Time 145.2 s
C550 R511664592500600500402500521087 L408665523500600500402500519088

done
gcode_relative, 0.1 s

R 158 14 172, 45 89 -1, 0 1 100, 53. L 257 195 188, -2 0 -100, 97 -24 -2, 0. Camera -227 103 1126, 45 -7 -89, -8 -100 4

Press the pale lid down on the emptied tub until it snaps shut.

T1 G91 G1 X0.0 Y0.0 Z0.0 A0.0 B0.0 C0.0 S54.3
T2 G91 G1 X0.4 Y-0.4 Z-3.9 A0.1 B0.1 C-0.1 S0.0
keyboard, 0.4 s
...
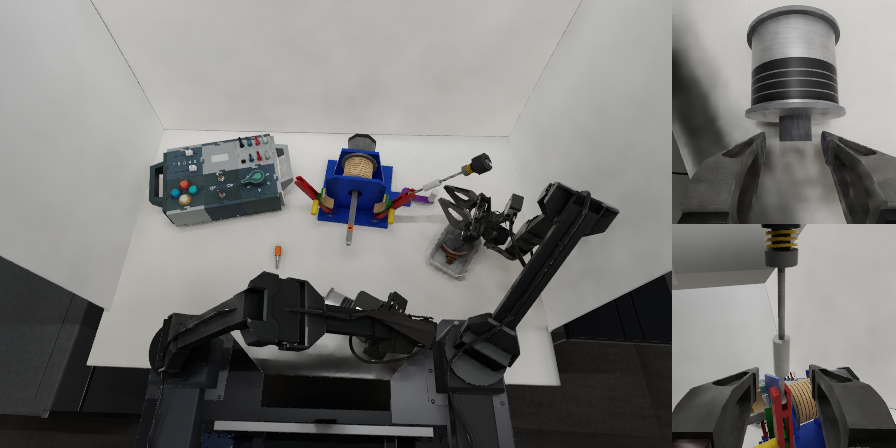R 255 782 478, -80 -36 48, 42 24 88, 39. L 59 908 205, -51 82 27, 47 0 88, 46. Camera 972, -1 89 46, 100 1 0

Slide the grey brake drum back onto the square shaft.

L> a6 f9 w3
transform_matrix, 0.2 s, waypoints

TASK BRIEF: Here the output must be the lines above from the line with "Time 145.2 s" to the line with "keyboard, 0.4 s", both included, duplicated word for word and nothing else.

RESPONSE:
Time 145.2 s
C550 R511664592500600500402500521087 L408665523500600500402500519088

done
gcode_relative, 0.1 s

R 158 14 172, 45 89 -1, 0 1 100, 53. L 257 195 188, -2 0 -100, 97 -24 -2, 0. Camera -227 103 1126, 45 -7 -89, -8 -100 4

Press the pale lid down on the emptied tub until it snaps shut.

T1 G91 G1 X0.0 Y0.0 Z0.0 A0.0 B0.0 C0.0 S54.3
T2 G91 G1 X0.4 Y-0.4 Z-3.9 A0.1 B0.1 C-0.1 S0.0
keyboard, 0.4 s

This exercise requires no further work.